(Invited) Time-Resolved in Situ Electrochemical SFG Study of Hot Electron Transfer from Metal Electrodes to Adsorbates

Abstract

here have been recent reports of light enhanced electrocatalysis on metal electrodes, including H2 generation and CO2 reduction. The mechanism of such process remains unclear. One possible mechanism is selective excitation of adsorbate vibrational modes by rapid hot electron transfer and back transfer between the metal and the adsorbate. Although this mechanism has been studied for adsorbate on metal surfaces under vacuum conditions, it is unclear whether similar processes occur under electrochemical conditions and can be tuned by electrochemical bias.
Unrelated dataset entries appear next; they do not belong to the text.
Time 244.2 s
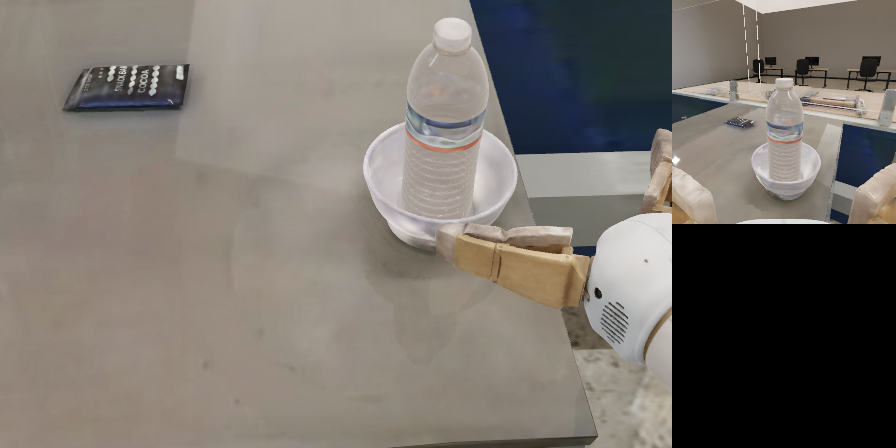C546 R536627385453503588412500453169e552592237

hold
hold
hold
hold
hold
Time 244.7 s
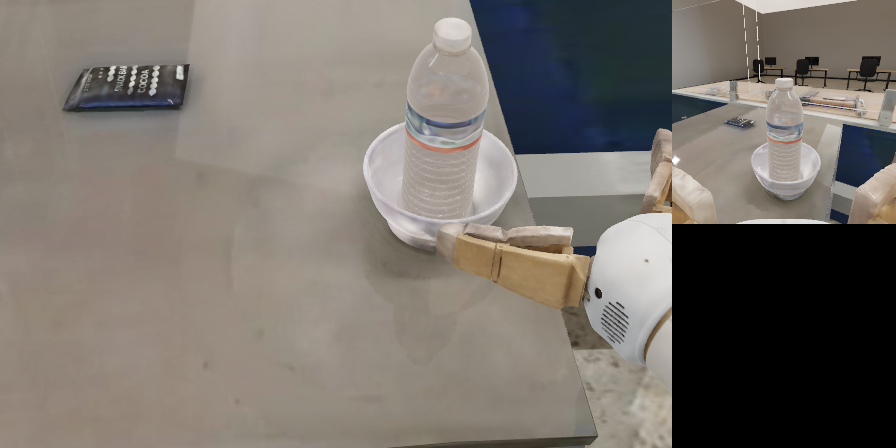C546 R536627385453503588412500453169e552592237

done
Using time-resolved vibrational sum frequency generation (VSFG) spectroscopy, we directly measure hot electron induced vibrational dynamics of adsorbates on metal electrodes. For CO adsorbed on Au electrodes, we show that excitation of the metal leads to the generation of vibrationally excited CO molecules. Detailed analysis reveals that the formation and decay of the excited adsorbates follows the electronic temperature of the electron, indicating the direct coupling of adsorbate vibration modes with hot electrons in the electrodes, likely through ultrafast hot electron transfer and back transfer induced vibrational excitation. This result suggests the possibility of plasmon (or light)-enhanced electrochemistry on metal electrodes. Ongoing studies are systematically examining how the hot electron transfer process depends on the nature of the electrode and applied bias.